The Nigerian government believes that crypto exchanges accelerated the rapid devaluation of the naira, establishing a ‘black-market’ price for the local currency and thus undermining government efforts to stabilize it. Onanuga even accused Binance of "blatantly setting exchange rate for Nigeria, hijacking CBN role."

Within a few days of this statement, the country decided to ban crypto exchange websites. The governor of the Central Bank of Nigeria later claimed that local authorities, including an anti-corruption agency, the police and a national security adviser, are currently investigating cryptocurrency exchanges. Special mention was made of Binance Nigeria, which authorities allege handled $26 billion dollars of funds from sources and users that they cannot adequately identify.

After the recent deactivation of all trading pairs involving the Nigerian naira (NGN) on Binance, local users have reportedly turned to direct peer-to-peer (P2P) trading on social platforms like Telegram and WhatsApp. It is reported that the current exchange rate for 1 USDT set by these users falls between 1550 and 1600.

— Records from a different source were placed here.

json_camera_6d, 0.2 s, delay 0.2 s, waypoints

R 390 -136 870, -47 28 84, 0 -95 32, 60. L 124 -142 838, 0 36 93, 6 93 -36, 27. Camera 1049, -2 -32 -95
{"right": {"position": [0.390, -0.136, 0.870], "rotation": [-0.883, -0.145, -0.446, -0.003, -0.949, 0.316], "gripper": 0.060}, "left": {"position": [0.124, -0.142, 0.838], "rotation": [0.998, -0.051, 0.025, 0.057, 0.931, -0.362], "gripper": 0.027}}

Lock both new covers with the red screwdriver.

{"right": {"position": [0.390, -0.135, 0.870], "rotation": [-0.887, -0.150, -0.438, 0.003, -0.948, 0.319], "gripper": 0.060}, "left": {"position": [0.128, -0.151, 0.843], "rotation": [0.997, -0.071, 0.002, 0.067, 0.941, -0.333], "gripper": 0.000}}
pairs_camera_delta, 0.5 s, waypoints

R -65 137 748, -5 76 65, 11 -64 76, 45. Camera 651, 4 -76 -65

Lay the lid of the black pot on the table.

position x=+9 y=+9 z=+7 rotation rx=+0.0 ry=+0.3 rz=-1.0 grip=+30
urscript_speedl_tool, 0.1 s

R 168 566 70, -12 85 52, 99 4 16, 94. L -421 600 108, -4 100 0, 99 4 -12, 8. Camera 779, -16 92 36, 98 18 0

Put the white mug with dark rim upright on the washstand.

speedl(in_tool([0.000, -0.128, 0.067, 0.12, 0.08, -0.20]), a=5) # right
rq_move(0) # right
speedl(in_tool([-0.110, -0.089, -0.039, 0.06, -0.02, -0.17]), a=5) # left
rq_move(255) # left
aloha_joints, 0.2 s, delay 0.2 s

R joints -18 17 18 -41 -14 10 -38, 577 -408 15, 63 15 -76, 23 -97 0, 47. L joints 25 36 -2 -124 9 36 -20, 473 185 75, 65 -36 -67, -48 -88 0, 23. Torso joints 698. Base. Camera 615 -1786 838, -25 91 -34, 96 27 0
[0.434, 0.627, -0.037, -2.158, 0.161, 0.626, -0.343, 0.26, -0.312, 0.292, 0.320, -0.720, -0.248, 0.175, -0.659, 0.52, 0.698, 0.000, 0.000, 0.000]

Meanwhile, Nigerian crypto enthusiasts have responded with mockery to the authorities' attempts to curb the downward trend of the naira. They argue that banning exchanges like Binance and even revoking the operational licenses of 4173 Bureau de Change (BDC) operators has not led to any tangible improvements in the stability of the local currency.

The Nigerian methods might seem a bit barbaric in the eyes of the modern world, but they could quite possibly be effective. It is unclear what the Nigerian authorities will do if they get the information requested, but there could be legal consequences not only for the exchange but for its users as well. We will continue to observe the situation.